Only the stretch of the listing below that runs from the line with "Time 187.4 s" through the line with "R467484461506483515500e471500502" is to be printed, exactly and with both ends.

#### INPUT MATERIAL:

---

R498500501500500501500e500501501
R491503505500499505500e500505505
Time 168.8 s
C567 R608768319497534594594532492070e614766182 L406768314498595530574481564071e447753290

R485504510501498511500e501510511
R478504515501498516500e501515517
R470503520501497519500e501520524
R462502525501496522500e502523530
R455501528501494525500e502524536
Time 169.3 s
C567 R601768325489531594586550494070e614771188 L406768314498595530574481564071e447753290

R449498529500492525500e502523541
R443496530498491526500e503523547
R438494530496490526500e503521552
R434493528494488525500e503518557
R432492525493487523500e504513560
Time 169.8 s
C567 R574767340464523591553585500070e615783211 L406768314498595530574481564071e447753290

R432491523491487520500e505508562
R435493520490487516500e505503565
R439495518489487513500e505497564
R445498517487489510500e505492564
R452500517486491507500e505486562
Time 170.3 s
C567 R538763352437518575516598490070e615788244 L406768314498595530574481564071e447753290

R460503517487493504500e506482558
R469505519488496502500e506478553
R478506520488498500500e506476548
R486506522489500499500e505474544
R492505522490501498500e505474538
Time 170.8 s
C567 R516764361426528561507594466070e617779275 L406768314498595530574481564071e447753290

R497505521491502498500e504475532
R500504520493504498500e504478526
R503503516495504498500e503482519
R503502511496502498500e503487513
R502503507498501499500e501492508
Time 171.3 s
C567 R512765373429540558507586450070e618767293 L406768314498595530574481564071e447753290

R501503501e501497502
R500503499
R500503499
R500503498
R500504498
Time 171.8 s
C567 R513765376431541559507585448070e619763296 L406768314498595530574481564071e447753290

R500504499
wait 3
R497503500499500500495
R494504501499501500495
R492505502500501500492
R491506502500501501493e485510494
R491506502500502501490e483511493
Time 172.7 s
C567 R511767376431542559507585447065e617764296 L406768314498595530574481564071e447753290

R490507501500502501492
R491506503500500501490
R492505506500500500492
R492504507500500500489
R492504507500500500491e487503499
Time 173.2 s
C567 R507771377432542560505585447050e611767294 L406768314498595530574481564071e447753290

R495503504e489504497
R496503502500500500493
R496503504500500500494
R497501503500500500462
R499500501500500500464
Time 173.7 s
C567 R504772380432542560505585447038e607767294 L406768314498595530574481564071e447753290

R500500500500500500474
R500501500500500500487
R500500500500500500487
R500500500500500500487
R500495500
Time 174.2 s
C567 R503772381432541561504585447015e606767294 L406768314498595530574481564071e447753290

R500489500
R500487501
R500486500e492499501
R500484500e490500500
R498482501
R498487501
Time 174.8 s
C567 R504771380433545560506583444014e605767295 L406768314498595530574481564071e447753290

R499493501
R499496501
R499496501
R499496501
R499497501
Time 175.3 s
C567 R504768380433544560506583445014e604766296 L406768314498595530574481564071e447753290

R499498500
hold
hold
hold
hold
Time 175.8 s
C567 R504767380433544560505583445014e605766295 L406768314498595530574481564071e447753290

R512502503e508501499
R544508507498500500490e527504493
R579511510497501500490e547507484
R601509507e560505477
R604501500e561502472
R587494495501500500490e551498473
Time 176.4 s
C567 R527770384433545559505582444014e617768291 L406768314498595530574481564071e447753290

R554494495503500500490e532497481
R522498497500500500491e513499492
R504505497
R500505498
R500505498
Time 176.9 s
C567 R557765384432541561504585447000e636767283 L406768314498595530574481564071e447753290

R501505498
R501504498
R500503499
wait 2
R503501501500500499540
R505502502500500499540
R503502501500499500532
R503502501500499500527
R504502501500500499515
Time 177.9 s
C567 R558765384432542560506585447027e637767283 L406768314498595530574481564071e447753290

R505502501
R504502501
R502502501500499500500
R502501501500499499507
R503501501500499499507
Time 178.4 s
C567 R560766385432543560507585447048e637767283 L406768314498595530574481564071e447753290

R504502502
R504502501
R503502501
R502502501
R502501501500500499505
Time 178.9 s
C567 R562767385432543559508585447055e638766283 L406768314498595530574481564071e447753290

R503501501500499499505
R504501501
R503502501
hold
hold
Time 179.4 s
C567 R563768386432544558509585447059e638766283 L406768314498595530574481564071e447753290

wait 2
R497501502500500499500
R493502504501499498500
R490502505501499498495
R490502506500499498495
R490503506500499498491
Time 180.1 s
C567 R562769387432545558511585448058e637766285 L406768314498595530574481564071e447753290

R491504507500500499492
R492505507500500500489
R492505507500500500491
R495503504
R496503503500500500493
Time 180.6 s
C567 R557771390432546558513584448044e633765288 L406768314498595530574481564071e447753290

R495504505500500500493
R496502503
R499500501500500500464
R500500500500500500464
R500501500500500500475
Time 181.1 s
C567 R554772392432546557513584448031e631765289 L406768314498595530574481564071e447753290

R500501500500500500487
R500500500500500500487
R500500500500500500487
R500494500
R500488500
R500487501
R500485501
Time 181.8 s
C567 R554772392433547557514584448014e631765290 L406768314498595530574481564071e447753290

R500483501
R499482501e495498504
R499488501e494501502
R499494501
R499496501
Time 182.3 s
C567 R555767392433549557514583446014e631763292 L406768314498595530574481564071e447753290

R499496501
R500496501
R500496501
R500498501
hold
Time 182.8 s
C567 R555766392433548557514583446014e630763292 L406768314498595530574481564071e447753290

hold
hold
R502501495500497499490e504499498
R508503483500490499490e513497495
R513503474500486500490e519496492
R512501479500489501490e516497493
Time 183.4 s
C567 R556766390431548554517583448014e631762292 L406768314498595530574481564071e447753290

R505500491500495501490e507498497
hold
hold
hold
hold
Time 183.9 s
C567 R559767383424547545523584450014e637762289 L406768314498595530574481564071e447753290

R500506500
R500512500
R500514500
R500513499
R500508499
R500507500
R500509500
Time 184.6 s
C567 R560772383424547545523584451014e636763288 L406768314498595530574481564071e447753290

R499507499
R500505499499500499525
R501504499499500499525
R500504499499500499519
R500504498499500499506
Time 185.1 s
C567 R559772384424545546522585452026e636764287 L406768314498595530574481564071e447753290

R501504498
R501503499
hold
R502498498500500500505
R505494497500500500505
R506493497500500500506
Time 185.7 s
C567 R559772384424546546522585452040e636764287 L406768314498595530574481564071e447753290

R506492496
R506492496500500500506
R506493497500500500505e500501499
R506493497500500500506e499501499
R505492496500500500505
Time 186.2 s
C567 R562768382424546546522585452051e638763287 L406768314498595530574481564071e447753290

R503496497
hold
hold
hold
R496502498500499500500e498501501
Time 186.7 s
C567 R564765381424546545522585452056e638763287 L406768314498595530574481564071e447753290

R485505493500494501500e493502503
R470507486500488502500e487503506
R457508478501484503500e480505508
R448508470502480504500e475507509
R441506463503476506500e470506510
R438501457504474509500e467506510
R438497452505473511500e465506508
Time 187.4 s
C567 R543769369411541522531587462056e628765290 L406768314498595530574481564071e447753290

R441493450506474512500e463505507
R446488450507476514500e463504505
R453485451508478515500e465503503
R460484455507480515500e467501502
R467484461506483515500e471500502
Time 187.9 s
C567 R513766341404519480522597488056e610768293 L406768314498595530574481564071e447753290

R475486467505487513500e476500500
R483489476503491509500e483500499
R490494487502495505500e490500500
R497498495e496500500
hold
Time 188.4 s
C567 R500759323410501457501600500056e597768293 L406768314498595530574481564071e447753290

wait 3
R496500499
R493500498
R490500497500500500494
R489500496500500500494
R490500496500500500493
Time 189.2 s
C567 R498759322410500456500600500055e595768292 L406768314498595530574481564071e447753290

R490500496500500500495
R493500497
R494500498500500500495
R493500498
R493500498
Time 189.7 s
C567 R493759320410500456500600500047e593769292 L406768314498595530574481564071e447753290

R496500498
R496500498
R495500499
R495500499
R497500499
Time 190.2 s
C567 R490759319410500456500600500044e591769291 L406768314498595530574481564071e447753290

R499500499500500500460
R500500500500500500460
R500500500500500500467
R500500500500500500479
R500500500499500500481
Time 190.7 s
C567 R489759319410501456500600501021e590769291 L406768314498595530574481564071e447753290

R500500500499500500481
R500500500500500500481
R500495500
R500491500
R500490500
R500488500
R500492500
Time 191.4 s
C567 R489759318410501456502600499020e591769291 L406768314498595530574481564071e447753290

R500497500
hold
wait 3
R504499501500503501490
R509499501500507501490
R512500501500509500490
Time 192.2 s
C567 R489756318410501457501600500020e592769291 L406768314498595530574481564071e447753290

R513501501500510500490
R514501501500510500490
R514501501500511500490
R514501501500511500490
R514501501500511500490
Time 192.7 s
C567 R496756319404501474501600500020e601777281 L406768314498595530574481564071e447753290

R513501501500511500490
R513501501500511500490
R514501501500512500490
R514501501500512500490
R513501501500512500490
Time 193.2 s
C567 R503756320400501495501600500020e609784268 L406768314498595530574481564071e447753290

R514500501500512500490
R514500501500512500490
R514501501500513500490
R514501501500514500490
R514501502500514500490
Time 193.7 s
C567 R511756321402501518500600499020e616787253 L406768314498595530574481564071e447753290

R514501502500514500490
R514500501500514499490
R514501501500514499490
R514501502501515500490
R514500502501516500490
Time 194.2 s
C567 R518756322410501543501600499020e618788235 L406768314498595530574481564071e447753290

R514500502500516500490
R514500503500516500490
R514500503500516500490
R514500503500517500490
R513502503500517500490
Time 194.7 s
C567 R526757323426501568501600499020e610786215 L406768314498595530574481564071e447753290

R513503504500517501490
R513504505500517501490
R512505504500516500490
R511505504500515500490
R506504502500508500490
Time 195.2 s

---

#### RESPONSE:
Time 187.4 s
C567 R543769369411541522531587462056e628765290 L406768314498595530574481564071e447753290

R441493450506474512500e463505507
R446488450507476514500e463504505
R453485451508478515500e465503503
R460484455507480515500e467501502
R467484461506483515500e471500502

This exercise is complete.